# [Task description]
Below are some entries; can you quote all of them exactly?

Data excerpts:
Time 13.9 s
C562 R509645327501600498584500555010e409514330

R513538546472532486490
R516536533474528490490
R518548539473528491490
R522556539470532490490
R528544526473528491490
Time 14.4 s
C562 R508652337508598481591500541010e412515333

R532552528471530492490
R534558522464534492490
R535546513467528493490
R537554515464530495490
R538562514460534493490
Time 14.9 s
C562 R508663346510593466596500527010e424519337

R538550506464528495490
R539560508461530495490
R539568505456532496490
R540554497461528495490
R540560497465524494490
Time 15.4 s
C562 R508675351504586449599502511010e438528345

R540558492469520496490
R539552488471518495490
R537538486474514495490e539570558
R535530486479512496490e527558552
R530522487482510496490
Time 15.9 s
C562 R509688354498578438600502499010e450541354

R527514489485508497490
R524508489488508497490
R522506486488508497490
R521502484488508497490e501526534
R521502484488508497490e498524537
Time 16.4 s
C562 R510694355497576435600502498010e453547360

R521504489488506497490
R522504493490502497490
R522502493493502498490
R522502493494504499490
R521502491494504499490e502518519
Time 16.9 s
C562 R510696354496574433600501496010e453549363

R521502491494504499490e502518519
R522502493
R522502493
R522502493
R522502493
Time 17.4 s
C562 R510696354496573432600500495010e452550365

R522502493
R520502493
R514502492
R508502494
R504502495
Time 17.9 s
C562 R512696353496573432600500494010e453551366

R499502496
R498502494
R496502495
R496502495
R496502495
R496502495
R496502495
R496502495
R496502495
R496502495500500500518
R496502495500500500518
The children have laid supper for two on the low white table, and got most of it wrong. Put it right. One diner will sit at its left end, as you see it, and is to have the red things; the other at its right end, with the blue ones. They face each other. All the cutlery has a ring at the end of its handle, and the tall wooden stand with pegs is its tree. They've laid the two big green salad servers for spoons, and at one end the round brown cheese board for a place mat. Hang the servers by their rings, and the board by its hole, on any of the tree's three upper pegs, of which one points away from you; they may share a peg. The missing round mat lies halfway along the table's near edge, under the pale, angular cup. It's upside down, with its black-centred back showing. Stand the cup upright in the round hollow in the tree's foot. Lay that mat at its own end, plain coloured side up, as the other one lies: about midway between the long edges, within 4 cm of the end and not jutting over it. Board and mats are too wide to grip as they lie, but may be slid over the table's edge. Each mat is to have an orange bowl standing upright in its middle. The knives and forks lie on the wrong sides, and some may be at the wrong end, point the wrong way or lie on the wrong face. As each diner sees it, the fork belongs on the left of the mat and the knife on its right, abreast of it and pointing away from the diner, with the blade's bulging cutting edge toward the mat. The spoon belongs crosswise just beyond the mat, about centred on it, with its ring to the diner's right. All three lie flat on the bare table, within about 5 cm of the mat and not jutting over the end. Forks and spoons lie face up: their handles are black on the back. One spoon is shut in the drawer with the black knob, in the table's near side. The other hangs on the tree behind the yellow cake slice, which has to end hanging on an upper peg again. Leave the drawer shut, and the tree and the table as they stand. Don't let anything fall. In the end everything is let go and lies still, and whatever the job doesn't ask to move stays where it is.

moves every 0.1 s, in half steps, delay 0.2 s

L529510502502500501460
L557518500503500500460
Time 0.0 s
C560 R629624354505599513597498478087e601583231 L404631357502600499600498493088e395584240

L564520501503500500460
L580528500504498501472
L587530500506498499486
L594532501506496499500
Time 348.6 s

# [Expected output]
Time 13.9 s
C562 R509645327501600498584500555010e409514330

R513538546472532486490
R516536533474528490490
R518548539473528491490
R522556539470532490490
R528544526473528491490
Time 14.4 s
C562 R508652337508598481591500541010e412515333

R532552528471530492490
R534558522464534492490
R535546513467528493490
R537554515464530495490
R538562514460534493490
Time 14.9 s
C562 R508663346510593466596500527010e424519337

R538550506464528495490
R539560508461530495490
R539568505456532496490
R540554497461528495490
R540560497465524494490
Time 15.4 s
C562 R508675351504586449599502511010e438528345

R540558492469520496490
R539552488471518495490
R537538486474514495490e539570558
R535530486479512496490e527558552
R530522487482510496490
Time 15.9 s
C562 R509688354498578438600502499010e450541354

R527514489485508497490
R524508489488508497490
R522506486488508497490
R521502484488508497490e501526534
R521502484488508497490e498524537
Time 16.4 s
C562 R510694355497576435600502498010e453547360

R521504489488506497490
R522504493490502497490
R522502493493502498490
R522502493494504499490
R521502491494504499490e502518519
Time 16.9 s
C562 R510696354496574433600501496010e453549363

R521502491494504499490e502518519
R522502493
R522502493
R522502493
R522502493
Time 17.4 s
C562 R510696354496573432600500495010e452550365

R522502493
R520502493
R514502492
R508502494
R504502495
Time 17.9 s
C562 R512696353496573432600500494010e453551366

R499502496
R498502494
R496502495
R496502495
R496502495
R496502495
R496502495
R496502495
R496502495
R496502495500500500518
R496502495500500500518
The children have laid supper for two on the low white table, and got most of it wrong. Put it right. One diner will sit at its left end, as you see it, and is to have the red things; the other at its right end, with the blue ones. They face each other. All the cutlery has a ring at the end of its handle, and the tall wooden stand with pegs is its tree. They've laid the two big green salad servers for spoons, and at one end the round brown cheese board for a place mat. Hang the servers by their rings, and the board by its hole, on any of the tree's three upper pegs, of which one points away from you; they may share a peg. The missing round mat lies halfway along the table's near edge, under the pale, angular cup. It's upside down, with its black-centred back showing. Stand the cup upright in the round hollow in the tree's foot. Lay that mat at its own end, plain coloured side up, as the other one lies: about midway between the long edges, within 4 cm of the end and not jutting over it. Board and mats are too wide to grip as they lie, but may be slid over the table's edge. Each mat is to have an orange bowl standing upright in its middle. The knives and forks lie on the wrong sides, and some may be at the wrong end, point the wrong way or lie on the wrong face. As each diner sees it, the fork belongs on the left of the mat and the knife on its right, abreast of it and pointing away from the diner, with the blade's bulging cutting edge toward the mat. The spoon belongs crosswise just beyond the mat, about centred on it, with its ring to the diner's right. All three lie flat on the bare table, within about 5 cm of the mat and not jutting over the end. Forks and spoons lie face up: their handles are black on the back. One spoon is shut in the drawer with the black knob, in the table's near side. The other hangs on the tree behind the yellow cake slice, which has to end hanging on an upper peg again. Leave the drawer shut, and the tree and the table as they stand. Don't let anything fall. In the end everything is let go and lies still, and whatever the job doesn't ask to move stays where it is.

moves every 0.1 s, in half steps, delay 0.2 s

L529510502502500501460
L557518500503500500460
Time 0.0 s
C560 R629624354505599513597498478087e601583231 L404631357502600499600498493088e395584240

L564520501503500500460
L580528500504498501472
L587530500506498499486
L594532501506496499500
Time 348.6 s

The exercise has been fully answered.